Remember that a finitely generated extension, also called an extension of finite type, could be an infinite extension over F. This happens when at least one of the adjoined elements is transcendental. If all the adjoined elements are algebraic, bring them in one at a time to produce a finite extension.

The extension field E over F is algebraic (not necessarily finite) if every s in E is algebraic over F. Failing this, E is a transcendental extension of F.

Adjoining a finite set of algebraic elements produces a finite extension, and every element in a finite extension is algebraic, hence the extension is algebraic. If a and b are algebraic, F(a,b) is finite, and algebraic, hence a+b, a-b, a*b, and a/b are all algebraic. The square root of 2 divided by the cube root of 17 is the root of some polynomial somewhere.

Two sequential extensions are algebraic iff the composite extension is algebraic.
If b is the root of p(x) over the intermediate field,
and p has coefficients a_{1} a_{2} … a_{n},
the extension of F by these coefficients, and then by b, is finite,
and algebraic, hence b is algebraic over F.
This holds for all b, so the composite extension is algebraic.

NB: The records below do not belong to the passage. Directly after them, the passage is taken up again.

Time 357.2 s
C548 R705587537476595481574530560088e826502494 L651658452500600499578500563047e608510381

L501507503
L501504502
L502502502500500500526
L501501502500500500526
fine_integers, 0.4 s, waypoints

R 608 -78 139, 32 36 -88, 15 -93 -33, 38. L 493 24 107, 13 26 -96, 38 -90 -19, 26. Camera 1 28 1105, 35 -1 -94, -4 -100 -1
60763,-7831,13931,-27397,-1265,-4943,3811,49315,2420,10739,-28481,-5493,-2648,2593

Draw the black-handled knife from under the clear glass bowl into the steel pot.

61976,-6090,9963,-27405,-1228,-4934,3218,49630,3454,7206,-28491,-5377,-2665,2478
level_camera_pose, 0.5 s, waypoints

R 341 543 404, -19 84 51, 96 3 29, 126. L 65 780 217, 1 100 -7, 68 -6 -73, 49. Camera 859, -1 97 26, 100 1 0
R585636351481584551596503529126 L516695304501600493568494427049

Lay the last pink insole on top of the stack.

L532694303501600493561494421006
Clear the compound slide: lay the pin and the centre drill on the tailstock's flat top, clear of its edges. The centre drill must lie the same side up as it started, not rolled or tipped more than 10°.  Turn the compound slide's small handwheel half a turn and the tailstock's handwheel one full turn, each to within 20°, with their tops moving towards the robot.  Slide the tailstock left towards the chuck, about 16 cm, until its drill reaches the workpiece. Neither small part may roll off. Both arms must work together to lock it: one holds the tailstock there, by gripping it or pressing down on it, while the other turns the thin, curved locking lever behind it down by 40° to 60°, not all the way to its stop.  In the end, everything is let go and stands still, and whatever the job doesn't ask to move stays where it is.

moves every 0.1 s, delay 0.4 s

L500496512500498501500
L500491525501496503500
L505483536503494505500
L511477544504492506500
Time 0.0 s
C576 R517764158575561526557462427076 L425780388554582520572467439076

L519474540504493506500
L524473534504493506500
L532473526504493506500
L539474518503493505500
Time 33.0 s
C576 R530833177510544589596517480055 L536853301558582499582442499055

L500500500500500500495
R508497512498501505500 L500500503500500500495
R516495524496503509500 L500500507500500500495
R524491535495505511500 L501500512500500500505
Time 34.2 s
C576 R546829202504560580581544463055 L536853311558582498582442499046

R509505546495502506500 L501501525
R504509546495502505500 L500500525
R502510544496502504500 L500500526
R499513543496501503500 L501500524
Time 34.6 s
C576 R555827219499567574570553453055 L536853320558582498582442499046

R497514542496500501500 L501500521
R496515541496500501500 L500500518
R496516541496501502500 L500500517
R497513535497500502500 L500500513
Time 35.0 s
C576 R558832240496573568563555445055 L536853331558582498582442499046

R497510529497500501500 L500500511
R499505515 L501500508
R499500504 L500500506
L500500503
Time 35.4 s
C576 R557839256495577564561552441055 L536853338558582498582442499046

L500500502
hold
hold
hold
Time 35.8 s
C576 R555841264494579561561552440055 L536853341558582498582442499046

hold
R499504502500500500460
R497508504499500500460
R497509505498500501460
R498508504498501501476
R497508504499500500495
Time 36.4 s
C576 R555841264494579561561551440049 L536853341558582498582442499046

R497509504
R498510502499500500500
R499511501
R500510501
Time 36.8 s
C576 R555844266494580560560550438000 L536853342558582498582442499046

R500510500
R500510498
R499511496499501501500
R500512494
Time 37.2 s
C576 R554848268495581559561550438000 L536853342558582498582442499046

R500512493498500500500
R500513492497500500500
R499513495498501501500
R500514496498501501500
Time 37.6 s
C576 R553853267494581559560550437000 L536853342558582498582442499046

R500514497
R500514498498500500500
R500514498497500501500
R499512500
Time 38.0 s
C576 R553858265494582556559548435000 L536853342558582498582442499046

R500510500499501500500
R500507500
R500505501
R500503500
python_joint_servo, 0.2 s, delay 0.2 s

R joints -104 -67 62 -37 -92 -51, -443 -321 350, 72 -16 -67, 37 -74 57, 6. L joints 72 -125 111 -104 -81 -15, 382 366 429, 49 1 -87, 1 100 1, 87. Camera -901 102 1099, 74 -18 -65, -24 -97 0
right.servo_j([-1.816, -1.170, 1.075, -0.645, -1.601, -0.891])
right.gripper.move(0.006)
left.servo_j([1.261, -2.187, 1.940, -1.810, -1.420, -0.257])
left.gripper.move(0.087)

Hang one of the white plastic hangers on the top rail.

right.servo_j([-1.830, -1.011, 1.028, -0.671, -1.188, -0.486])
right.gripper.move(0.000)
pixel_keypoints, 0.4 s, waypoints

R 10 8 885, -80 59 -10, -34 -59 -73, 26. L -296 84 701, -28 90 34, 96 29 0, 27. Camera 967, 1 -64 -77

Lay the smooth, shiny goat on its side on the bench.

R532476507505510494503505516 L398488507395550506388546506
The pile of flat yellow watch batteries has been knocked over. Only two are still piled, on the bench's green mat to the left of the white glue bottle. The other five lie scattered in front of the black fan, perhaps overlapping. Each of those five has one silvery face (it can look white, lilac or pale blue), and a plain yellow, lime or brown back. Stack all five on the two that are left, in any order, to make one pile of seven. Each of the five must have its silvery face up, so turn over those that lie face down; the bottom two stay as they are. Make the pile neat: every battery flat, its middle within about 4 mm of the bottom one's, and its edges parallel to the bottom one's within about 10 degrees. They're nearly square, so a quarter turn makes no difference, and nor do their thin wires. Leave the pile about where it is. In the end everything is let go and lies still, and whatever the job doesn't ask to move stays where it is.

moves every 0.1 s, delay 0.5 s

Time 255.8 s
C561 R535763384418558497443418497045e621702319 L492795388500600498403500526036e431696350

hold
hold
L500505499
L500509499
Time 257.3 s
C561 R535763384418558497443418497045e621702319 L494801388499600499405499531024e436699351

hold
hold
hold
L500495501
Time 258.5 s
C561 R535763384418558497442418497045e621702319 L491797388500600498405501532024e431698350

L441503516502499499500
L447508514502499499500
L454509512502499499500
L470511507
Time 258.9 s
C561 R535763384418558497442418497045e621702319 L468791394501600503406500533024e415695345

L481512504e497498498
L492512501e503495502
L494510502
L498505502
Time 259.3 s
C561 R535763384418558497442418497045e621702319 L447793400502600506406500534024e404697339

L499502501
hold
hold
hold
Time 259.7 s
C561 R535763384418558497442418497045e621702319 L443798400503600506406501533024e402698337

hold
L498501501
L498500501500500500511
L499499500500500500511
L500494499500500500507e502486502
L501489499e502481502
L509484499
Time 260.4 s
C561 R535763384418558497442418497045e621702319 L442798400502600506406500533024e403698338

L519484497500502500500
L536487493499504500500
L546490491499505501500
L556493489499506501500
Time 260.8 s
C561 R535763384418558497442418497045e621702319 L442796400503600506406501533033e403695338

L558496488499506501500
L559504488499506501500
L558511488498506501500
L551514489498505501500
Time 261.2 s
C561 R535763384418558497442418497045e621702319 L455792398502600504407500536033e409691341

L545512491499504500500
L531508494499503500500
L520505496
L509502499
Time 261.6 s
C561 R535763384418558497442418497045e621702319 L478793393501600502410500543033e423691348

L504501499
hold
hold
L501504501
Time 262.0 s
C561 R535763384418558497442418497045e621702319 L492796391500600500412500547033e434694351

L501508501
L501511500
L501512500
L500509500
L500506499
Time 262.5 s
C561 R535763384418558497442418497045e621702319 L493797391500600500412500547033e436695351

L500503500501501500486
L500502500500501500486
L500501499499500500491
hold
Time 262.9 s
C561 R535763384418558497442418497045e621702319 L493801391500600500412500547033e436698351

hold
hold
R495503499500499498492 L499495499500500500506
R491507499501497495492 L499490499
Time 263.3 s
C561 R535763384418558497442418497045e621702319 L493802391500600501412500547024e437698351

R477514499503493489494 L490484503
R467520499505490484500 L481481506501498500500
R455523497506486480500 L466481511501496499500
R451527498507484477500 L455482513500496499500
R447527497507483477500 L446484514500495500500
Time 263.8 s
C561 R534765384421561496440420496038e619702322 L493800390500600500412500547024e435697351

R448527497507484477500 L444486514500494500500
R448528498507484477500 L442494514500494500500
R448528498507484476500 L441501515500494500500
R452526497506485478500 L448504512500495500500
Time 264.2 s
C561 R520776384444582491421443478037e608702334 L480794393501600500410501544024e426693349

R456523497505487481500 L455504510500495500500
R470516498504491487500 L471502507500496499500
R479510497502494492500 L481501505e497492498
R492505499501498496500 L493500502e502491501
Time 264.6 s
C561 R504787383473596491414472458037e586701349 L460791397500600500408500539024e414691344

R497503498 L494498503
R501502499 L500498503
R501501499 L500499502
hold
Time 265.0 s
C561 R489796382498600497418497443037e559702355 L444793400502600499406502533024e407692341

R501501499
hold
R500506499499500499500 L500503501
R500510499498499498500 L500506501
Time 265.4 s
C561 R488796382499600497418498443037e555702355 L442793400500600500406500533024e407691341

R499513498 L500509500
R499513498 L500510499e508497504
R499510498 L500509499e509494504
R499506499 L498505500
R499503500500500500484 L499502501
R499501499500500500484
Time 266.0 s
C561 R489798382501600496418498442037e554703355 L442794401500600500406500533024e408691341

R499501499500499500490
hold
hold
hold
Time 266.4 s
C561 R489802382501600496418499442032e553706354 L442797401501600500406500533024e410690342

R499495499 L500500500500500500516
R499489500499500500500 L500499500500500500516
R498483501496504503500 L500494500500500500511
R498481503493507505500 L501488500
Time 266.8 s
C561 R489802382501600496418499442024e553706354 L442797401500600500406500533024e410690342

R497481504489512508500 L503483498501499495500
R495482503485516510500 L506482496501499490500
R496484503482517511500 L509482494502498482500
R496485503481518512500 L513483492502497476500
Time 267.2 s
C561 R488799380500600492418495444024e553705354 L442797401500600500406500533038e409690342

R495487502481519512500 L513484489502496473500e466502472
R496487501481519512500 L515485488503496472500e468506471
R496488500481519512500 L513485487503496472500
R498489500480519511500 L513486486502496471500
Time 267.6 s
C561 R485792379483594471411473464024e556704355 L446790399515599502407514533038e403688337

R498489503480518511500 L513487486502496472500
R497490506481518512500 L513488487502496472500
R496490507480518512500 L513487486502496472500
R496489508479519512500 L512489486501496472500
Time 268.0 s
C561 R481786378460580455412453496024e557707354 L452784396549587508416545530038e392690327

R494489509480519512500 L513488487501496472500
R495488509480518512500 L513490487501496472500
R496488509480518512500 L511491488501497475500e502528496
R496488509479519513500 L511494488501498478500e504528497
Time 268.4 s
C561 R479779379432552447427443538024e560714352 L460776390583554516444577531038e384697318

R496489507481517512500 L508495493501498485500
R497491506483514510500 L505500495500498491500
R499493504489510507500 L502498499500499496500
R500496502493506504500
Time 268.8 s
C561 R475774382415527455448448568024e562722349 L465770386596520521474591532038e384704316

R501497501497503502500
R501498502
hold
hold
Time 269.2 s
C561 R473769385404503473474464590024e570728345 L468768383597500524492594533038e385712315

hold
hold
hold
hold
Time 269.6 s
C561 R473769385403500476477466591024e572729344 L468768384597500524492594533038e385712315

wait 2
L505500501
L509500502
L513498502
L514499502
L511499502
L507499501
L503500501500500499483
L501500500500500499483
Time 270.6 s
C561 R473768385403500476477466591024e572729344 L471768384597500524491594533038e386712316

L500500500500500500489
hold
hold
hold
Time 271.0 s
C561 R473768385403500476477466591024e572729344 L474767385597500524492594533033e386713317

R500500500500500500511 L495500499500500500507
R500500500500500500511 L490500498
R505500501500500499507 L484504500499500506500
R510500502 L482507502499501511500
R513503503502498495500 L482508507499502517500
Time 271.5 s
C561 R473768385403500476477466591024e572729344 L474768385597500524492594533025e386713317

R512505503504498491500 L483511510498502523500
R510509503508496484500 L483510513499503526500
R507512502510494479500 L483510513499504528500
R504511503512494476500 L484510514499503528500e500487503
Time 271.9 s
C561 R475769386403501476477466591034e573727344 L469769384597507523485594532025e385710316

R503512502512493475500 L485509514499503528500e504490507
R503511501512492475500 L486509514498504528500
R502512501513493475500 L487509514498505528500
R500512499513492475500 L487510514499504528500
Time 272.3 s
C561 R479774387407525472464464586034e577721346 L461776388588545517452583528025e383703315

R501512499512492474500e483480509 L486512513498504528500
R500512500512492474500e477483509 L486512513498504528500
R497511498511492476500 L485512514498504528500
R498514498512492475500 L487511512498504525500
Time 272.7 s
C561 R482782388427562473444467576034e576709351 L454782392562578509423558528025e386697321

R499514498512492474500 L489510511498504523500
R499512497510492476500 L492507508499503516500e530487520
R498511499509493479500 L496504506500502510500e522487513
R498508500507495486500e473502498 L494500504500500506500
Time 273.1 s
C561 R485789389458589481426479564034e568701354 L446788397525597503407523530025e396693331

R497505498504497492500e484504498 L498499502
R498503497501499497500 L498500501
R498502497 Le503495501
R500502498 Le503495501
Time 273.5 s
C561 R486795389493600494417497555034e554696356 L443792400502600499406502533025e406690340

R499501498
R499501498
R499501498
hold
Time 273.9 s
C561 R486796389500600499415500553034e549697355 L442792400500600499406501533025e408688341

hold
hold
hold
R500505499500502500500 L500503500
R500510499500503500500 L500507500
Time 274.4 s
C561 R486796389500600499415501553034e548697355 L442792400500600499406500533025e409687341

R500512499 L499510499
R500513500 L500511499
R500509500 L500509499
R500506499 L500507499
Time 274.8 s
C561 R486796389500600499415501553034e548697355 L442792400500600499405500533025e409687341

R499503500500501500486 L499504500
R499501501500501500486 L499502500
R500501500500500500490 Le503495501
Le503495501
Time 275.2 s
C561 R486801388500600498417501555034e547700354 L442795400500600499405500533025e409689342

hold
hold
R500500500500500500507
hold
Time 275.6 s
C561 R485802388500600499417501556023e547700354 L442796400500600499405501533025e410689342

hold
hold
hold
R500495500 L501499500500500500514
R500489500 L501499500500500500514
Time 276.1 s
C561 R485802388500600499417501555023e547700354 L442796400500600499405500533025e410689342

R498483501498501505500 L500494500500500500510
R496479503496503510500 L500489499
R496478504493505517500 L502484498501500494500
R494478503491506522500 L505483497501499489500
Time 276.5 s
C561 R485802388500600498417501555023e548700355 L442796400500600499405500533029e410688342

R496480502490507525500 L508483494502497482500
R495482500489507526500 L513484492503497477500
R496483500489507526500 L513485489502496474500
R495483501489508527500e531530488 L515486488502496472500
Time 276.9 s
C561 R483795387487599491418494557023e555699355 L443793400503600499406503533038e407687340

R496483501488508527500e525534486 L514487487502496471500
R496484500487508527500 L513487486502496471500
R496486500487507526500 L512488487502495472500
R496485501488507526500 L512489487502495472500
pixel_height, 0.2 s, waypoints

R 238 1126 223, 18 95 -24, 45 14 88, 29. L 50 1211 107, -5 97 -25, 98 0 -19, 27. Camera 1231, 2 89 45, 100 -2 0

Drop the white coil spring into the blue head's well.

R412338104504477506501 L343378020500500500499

Here is an example of an infinite algebraic extension.
Start with the rationals
and adjoin the p^{th} root of 2 for each prime p.
Each polynomial x^{p}-2 is irreducible by
eisenstein's criterion.
Each extension has dimension p,
and if the composite extension were finite,
there would not be room for a p dimensional extension for large p.
Thus our algebraic extension is infinite.

Let E/F be algebraic with a countably infinite dimension. In other words, it has a countable basis. Use these basis elements as generators, and the extension is countably generated. A finite set of generators will not suffice, since that would produce a finite extension. We really need an infinite set of generators.

Conversely, adjoin a countable set of algebraic elements to a base field. each generator multiplies the dimension by a finite number. The basis elements can be enumerated, and the dimension of the extension is countable.